Medium1 markMultiple Choice

ACCA · Question 42 · Preparing Simple Consolidated Financial Statements

Section B - Case 1: Group Consolidations

Scenario: Nebula Aerospace
On 1 January 20X5, Nebula Aerospace acquired 80% of the equity share capital of Comet Components. The purchase consideration was $500,000 cash. At the date of acquisition, Comet's share capital was $100,000 and its retained earnings were $250,000. The fair value of the non-controlling interest (NCI) at acquisition was $110,000.
During the year ended 31 December 20X5, Comet made a profit of $80,000. Nebula sold goods to Comet for $50,000 at a 25% mark-up on cost. Half of these goods remain in Comet's inventory at year-end. Comet owes Nebula $20,000 at year-end.

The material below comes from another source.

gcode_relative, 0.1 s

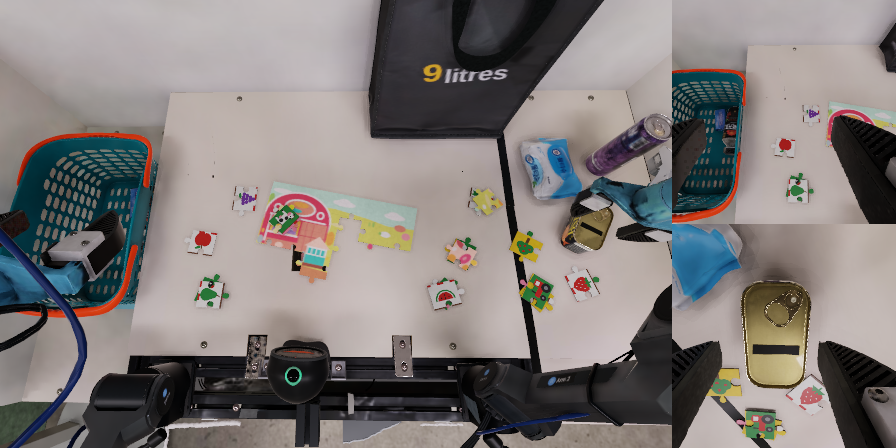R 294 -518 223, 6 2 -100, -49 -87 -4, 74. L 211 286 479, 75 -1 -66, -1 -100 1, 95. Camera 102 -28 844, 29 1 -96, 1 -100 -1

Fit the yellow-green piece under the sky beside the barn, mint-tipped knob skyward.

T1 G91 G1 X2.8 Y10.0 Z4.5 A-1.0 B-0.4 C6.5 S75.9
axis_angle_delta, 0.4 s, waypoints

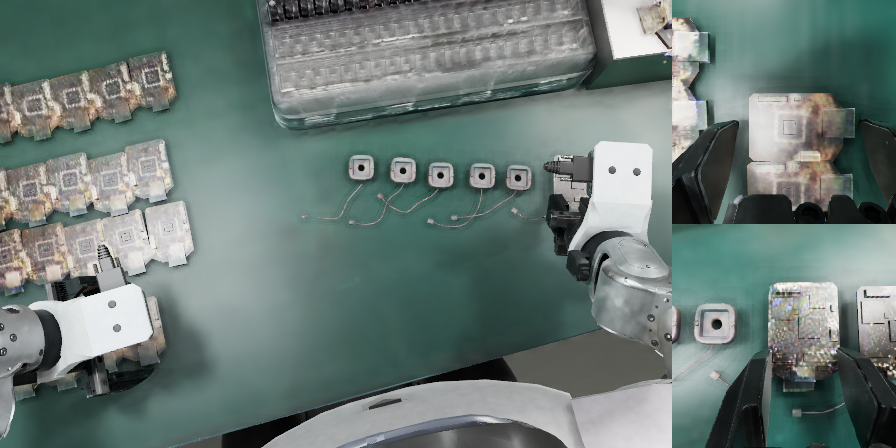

Which entity's retained earnings must be reduced by the Provision for Unrealized Profit (PUP)?

Answer options:

A.

Nebula Aerospace (the parent)

B.

Comet Components (the subsidiary)

C.

Both entities equally

D.

Neither, it is only adjusted in the consolidated inventory

How to approach this question

Identify the seller in the intra-group transaction. The seller is the one who recorded the profit, so their retained earnings must be adjusted.

Full Answer

A.Nebula Aerospace (the parent)✓ Correct
Nebula Aerospace sold the goods to Comet. Therefore, Nebula recorded the profit in its own financial statements. Because the goods haven't left the group, this profit is unrealized from a group perspective and must be deducted from the seller's (Nebula's) retained earnings.

Common mistakes

Deducting the PUP from the subsidiary's retained earnings, which would incorrectly reduce the NCI.